Votre clip pour « The Violation » est la vidéo qui comptabilise le plus de vues sur Youtube, soit plus de cinq millions, ce qui fait même plus que la vidéo de Behemoth pour « Blow Your Trumpets Gabriel », qu’est-ce que ça représente pour vous ? Il faut quand même mentionner que « Blow Your Trumpets Gabriel » est sortie plus tard que notre vidéo ! Mais concernant « The Violation », je pense qu’elle est devenue célèbre du fait de toutes ces vues et c’est incroyable, parce que personne ne peut imaginer le peu d’argent que nous avons dépensé pour faire ce clip, tout simplement parce qu’on n’en avait pas (rires) ! Je sais que c’est une vidéo d’excellente qualité, mais ce n’est pas grâce au budget, c’est grâce aux bonnes idées ! Sérieusement, c’était au début, ça devait être notre première vidéo et les ressources qu’on avait à investir étaient moindres. Mais on a vraiment concentré notre passion et nos idées pour pouvoir accrocher les gens du mieux qu’on le pouvait et c’est très plaisant de voir que ce clip a pris tant d’ampleur et qu’entre temps nous avons fait d’autres vidéos qui sont aussi très bien accueillies en ligne, c’est une bonne chose. Mais c’est vrai que pour « The Violation » en particulier, les statistiques sont assez folles et on en rit parfois entre nous, parce que l’endroit où ça a été tourné appartient à un de nos amis qui habite dans le sud de l’Italie, donc c’était gratuit. En fait, nous n’avons payé que le réalisateur et nous avons travaillé avec lui sur toutes nos vidéos suivantes. C’est aussi un de nos amis, donc on a quand même eu droit à un traitement de faveur, mais c’est bien un réalisateur professionnel.

Sinon, votre album « King » est sorti il y a bientôt un an, qu’en pensez-vous aujourd’hui, avec le recul ? Je pense que cet album a dépassé nos attentes, parce qu’on l’a fait pour créer une sorte de point de rupture, on voulait que tout ce qu’on avait fait jusqu’à présent s’y retrouve en y incluant de nouveaux éléments. On voulait vraiment qu’il représente notre maturité et c’est bien de se dire un an plus tard que ça a fonctionné. La presse en général a très bien accueilli l’album, on s’est retrouvé dans le top des meilleurs albums de 2016, dans celui des meilleures vidéos… Et bien sûr, le plus important, les réactions des fans qui ont été très positives et particulièrement lors des concerts. Avec « King », on a senti qu’on atteignait un autre niveau, en quelques sortes et l’on peut dire que Fleshgod Apocalypse est désormais reconnu sur la scène Metal.

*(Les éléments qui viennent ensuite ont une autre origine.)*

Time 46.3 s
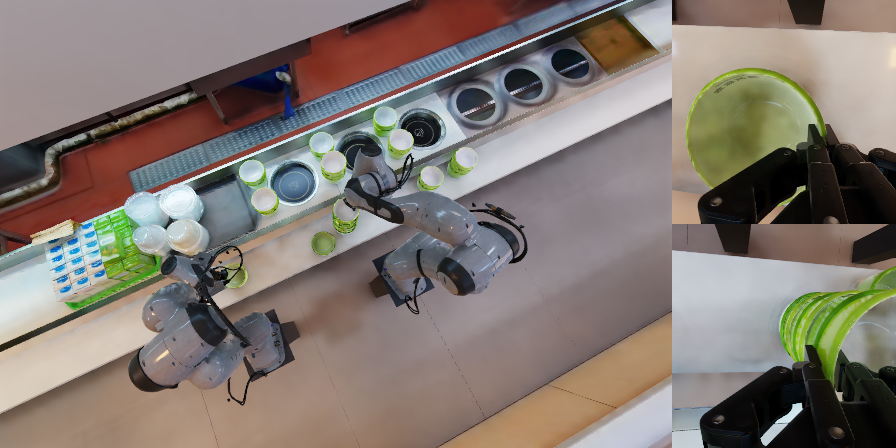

Autrement, vous avez travaillé sur le dernier Kreator, pouvez-vous expliquer comment s’est passée cette collaboration ? Francesco (clavier) : On a reçu un e-mail de Jens Bogren, le producteur de leur dernier album et c’est avec lui qu’on a surtout travaillé. Il nous a d’abord demandé une intro et comme ça lui a vraiment plu, il nous a demandé d’ajouter d’autres choses, de faire des arrangements, des parties orchestrales sur d’autres chansons. Tommaso : C’est aussi pour ça qu’on est fier de notre parcours, de ce qu’on a accompli avec « Kings », quand on est amené à collaborer avec des monstres de talent comme ça, c’est très constructif. Et si c’est arrivé par Jens Bogren, c’est sans doute parce que quand on a travaillé avec lui sur « King », il a été impressionné par nos orchestrations et la façon dont on a travaillé sur certains détails. Et bien sûr, on espère que d’autres collaborations comme celle-ci se produiront encore.